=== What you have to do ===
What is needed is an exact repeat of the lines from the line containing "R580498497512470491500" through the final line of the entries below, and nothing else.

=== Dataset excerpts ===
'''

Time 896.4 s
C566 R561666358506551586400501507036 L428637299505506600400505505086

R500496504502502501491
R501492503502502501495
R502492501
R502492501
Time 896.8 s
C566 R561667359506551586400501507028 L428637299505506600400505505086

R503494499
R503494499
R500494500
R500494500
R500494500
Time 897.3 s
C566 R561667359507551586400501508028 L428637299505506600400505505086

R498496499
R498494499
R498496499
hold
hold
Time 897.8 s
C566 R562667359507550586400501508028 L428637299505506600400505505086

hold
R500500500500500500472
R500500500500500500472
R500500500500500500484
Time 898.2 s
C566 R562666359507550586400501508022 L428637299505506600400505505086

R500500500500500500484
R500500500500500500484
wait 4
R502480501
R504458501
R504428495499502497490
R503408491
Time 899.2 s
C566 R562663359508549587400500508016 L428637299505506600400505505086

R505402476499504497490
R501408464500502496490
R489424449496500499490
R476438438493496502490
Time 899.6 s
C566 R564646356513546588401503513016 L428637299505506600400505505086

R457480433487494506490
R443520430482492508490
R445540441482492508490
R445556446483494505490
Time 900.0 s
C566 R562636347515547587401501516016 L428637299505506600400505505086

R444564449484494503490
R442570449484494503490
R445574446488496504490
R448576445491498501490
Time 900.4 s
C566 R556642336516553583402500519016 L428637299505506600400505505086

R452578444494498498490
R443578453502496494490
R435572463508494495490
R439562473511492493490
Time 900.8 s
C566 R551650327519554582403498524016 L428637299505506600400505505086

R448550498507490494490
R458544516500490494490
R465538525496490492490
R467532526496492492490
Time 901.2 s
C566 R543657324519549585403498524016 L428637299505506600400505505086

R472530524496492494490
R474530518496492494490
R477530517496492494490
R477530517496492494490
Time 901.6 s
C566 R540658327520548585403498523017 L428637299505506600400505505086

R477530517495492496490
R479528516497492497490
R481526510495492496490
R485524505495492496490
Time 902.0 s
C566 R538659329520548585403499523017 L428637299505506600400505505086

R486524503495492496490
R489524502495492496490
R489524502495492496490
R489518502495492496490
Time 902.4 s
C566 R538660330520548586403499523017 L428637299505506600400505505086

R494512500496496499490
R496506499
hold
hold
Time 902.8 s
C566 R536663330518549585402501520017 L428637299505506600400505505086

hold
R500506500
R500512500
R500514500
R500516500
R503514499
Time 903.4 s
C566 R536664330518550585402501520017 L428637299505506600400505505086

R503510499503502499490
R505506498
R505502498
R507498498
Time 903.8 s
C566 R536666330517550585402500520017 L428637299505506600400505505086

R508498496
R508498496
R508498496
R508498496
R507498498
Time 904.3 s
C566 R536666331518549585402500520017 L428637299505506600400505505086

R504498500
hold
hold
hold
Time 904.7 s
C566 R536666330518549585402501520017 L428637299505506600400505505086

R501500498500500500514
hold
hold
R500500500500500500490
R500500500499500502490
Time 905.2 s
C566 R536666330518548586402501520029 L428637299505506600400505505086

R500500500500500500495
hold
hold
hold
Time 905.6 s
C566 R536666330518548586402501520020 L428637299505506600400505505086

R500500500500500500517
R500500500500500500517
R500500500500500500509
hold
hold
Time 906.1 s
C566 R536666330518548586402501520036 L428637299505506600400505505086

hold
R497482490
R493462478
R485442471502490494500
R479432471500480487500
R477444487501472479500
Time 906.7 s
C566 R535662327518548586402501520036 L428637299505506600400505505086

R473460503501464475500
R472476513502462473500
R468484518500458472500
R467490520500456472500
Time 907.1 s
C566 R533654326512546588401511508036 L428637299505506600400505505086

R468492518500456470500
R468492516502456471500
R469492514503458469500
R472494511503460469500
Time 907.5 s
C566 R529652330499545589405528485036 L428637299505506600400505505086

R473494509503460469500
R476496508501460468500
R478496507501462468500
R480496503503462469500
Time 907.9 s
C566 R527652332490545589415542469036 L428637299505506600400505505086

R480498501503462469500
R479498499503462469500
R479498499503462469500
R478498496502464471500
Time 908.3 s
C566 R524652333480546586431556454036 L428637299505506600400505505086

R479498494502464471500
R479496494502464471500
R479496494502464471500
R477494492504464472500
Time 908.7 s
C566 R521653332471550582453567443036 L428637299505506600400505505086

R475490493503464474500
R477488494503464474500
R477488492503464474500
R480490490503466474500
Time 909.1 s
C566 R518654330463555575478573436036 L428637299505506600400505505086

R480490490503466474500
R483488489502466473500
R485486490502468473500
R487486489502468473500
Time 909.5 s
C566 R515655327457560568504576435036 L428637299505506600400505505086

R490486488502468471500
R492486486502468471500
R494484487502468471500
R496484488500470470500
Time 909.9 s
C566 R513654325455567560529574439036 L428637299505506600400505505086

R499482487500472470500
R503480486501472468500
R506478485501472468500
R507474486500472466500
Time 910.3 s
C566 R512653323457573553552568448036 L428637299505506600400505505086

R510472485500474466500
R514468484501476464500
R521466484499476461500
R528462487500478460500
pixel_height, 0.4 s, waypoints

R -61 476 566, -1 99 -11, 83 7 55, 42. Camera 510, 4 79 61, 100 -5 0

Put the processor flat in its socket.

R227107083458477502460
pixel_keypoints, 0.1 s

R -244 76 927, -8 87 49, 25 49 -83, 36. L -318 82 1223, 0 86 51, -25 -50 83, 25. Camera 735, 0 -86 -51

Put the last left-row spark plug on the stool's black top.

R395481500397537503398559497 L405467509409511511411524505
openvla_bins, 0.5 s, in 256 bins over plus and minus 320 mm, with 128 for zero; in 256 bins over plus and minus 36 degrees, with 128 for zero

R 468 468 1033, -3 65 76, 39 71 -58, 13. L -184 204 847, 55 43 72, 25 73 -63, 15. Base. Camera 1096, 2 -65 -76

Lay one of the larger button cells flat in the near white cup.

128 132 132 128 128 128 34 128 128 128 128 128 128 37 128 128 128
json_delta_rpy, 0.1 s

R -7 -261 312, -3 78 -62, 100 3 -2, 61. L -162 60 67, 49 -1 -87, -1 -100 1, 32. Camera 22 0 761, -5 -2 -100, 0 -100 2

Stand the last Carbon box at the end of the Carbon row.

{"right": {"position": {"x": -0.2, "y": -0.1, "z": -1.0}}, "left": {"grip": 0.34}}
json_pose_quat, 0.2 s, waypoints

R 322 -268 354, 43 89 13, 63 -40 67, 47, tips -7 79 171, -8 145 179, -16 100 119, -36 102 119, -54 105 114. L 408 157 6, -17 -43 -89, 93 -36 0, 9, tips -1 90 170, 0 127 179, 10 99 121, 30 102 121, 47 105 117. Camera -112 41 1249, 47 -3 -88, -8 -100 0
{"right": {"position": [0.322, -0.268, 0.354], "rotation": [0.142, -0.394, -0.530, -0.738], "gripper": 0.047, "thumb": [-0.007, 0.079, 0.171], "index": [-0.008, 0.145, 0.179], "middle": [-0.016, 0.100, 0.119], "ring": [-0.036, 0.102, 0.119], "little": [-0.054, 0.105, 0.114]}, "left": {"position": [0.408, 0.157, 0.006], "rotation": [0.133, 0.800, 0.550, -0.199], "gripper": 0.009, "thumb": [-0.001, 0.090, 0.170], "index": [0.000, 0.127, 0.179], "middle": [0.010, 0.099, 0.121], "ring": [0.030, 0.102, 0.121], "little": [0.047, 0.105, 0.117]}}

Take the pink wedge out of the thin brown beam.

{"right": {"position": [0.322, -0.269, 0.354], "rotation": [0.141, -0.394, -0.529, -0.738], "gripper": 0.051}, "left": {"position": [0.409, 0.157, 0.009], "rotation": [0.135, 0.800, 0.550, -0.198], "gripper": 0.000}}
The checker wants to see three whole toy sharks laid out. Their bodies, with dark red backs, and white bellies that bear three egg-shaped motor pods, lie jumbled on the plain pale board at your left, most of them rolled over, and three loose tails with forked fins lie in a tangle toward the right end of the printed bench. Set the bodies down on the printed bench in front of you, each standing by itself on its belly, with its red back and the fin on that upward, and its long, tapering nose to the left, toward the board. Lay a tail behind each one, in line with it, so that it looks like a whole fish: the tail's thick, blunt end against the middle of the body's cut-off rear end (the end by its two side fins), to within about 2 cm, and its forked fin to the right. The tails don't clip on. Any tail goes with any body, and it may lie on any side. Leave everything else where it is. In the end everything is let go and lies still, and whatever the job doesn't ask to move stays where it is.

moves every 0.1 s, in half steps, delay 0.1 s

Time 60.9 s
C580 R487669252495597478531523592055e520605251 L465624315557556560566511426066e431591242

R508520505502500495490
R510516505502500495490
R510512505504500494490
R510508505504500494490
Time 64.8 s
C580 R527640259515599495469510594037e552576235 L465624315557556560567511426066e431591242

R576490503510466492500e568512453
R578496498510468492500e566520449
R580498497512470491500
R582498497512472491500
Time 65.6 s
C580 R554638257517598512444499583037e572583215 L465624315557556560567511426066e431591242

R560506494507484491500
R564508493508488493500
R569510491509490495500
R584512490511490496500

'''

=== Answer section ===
R580498497512470491500
R582498497512472491500
Time 65.6 s
C580 R554638257517598512444499583037e572583215 L465624315557556560567511426066e431591242

R560506494507484491500
R564508493508488493500
R569510491509490495500
R584512490511490496500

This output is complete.